Cecilie Hansen is mayor opf Sør-Varanger Municipality

KIRKENES: Russia’s metal-giant in Nikel is notoriously violating the maximum allowed limits for air quality on the Norwegian side of the border. Sør-Varanger Mayor Cecilie Hansen says enough is enough and files charges.

Location

“The company totally ignores the fact that the smoke destroys the nature also on our side of the border,” says Cecilie Hansen, Mayor of Sør-Varanger, Norway’s only municipality with a border to Russia. 

Mayor Hansen says to BarentsObserver that she now want the municipal council to back the charges against Norilsk-Nickel. “If nothing else can stop the acid clouds of sulphur dioxide, we’ll take the company to court,” says Cecilie Hansen.

The mayor points to the Norwegian criminal code that provides for considering that the effects of the pollution that occurs on the Norwegian side of the border is equate with an action taken on Norwegian territory, and that the Norwegian police therefor can open investigation and prosecution even if the offender is Russian and the emissions takes place in Russia.

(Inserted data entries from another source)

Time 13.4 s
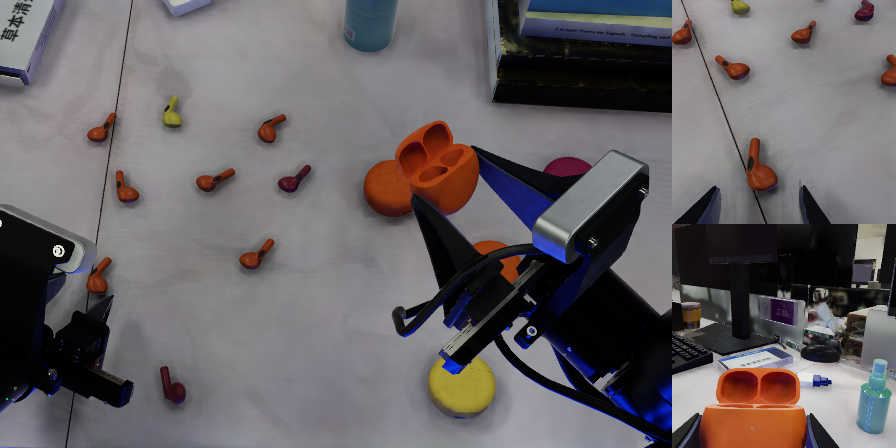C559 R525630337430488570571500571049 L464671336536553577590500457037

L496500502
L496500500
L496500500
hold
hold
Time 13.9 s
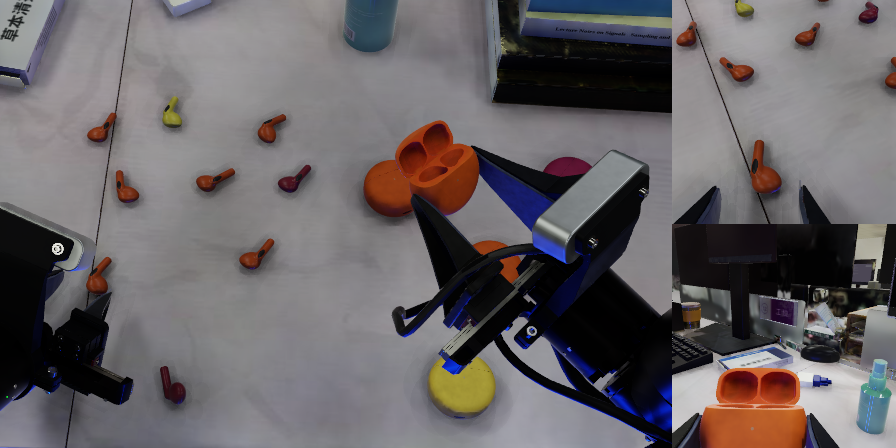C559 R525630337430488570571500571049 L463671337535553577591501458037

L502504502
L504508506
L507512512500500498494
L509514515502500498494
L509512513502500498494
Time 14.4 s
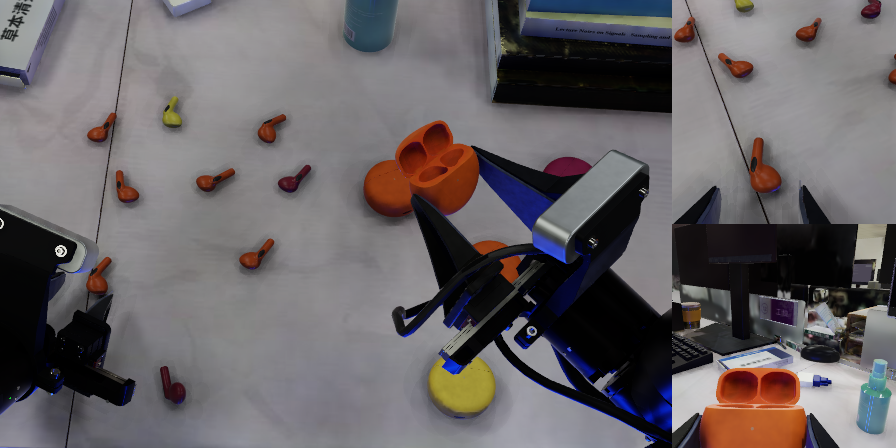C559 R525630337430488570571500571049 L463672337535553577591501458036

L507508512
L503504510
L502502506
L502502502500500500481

Due to the pollution from Nikel, some few kilometers from Russia’s northern border to Norway, Sør-Varanger municipality has the highest measured concentrations of sulphur dioxide (SO2) in all of Norway. Cecilie Hansen herself lives in the Pasvik valley, the area most seriously influenced by the cross-border pollution.

The smog from Nikel does not only bring sulphur dioxide across the border.

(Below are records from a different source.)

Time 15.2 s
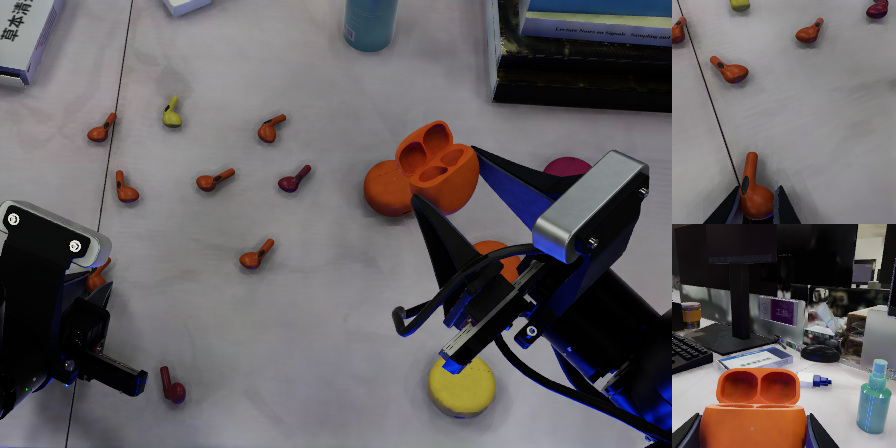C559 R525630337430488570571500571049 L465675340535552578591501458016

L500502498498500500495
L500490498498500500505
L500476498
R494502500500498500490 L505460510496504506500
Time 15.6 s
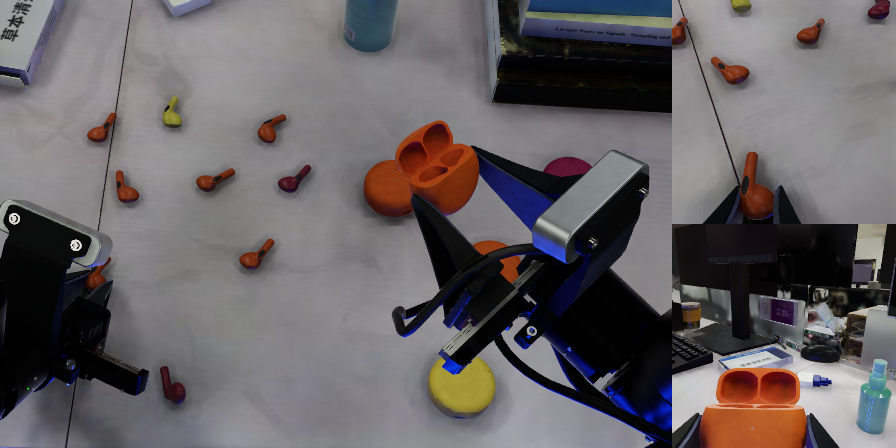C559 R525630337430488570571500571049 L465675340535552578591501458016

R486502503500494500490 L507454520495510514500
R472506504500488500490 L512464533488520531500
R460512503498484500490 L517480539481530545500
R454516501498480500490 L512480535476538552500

Norwegian Institute for Air Research (NILU) measures the highest precipitation values for heavy metal in entire Norway in the Pasvik valley. Most worrying, trace metals in precipitation increased in the area over the last few years, reads a report published last autumn. The levels started to increase in 2004, for yet unknown reasons. Norilsk-Nickel doesn’t share any production data with Norwegian environmental authorities. 

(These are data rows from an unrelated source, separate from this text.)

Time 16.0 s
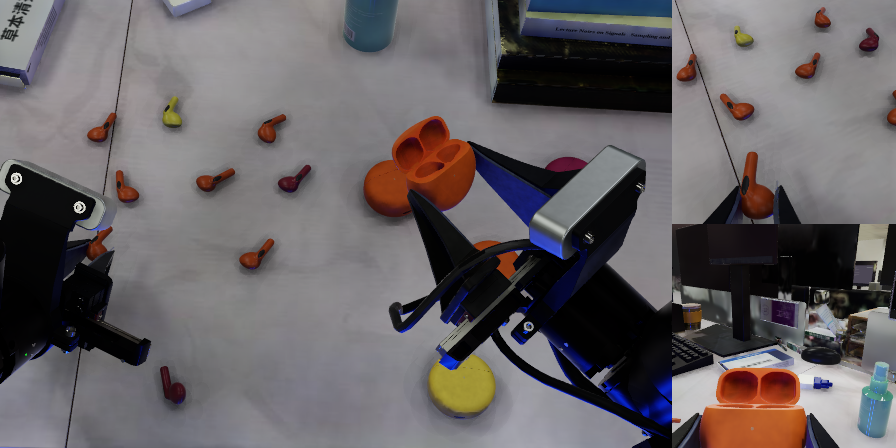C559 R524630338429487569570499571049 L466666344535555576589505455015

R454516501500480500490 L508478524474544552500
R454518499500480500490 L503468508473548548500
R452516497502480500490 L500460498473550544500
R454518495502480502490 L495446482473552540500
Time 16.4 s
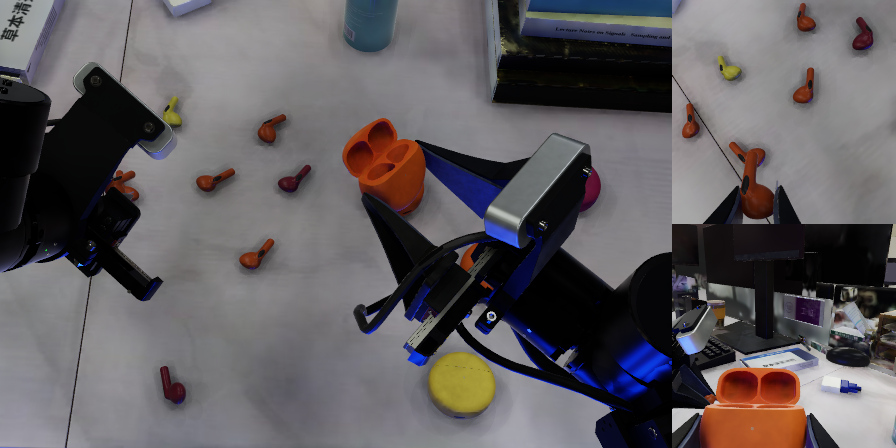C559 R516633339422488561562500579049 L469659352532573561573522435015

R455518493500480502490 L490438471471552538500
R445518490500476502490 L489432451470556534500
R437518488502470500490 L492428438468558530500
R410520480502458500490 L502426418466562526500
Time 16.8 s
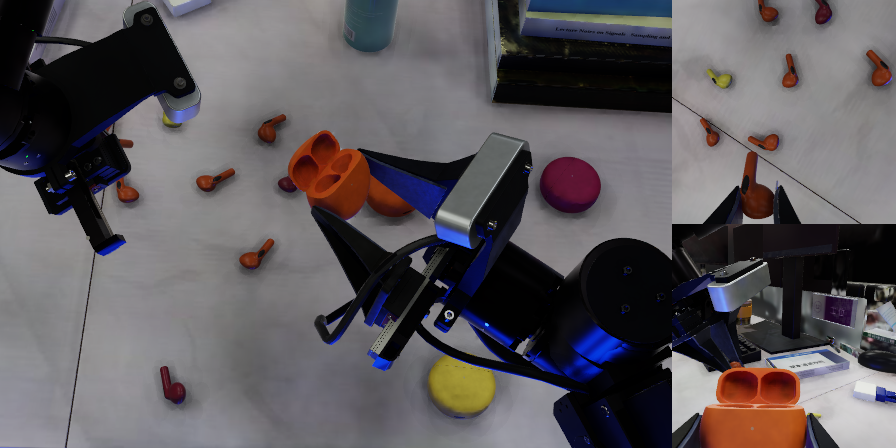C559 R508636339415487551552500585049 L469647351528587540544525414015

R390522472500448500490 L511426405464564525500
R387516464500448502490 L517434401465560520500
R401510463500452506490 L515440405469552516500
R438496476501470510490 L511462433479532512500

“They only care about profit,” says Cecilie Hansen pointing to the fact that Norilsk-Nickel’s annual general meeting of shareholders two weeks ago decided to cash out 90 percent its net profit in dividends. The metal giant posted a $2,1 billion (€1,59 billion) net profit in 2012.

The pollution from Nikel has for 25 years been a torn in the good cooperation developed between Norway and Russia after the Cold War.

“Criminals should be taken to court and that is what we do today. Norilsk-Nickel violates Norwegian environmental law, and will have to face charges,” explains Cecile Hansen talking to BarentsObserver at her office at the town hall in Kirkenes. 

“It is my job as mayor to ensure the citizens good environment and good health conditions,” says Hansen listing numberless meetings between different ministries without results. 

“When nothing else give results, it is best to go through the legal system to end the pollution from Norilsk-Nickel.”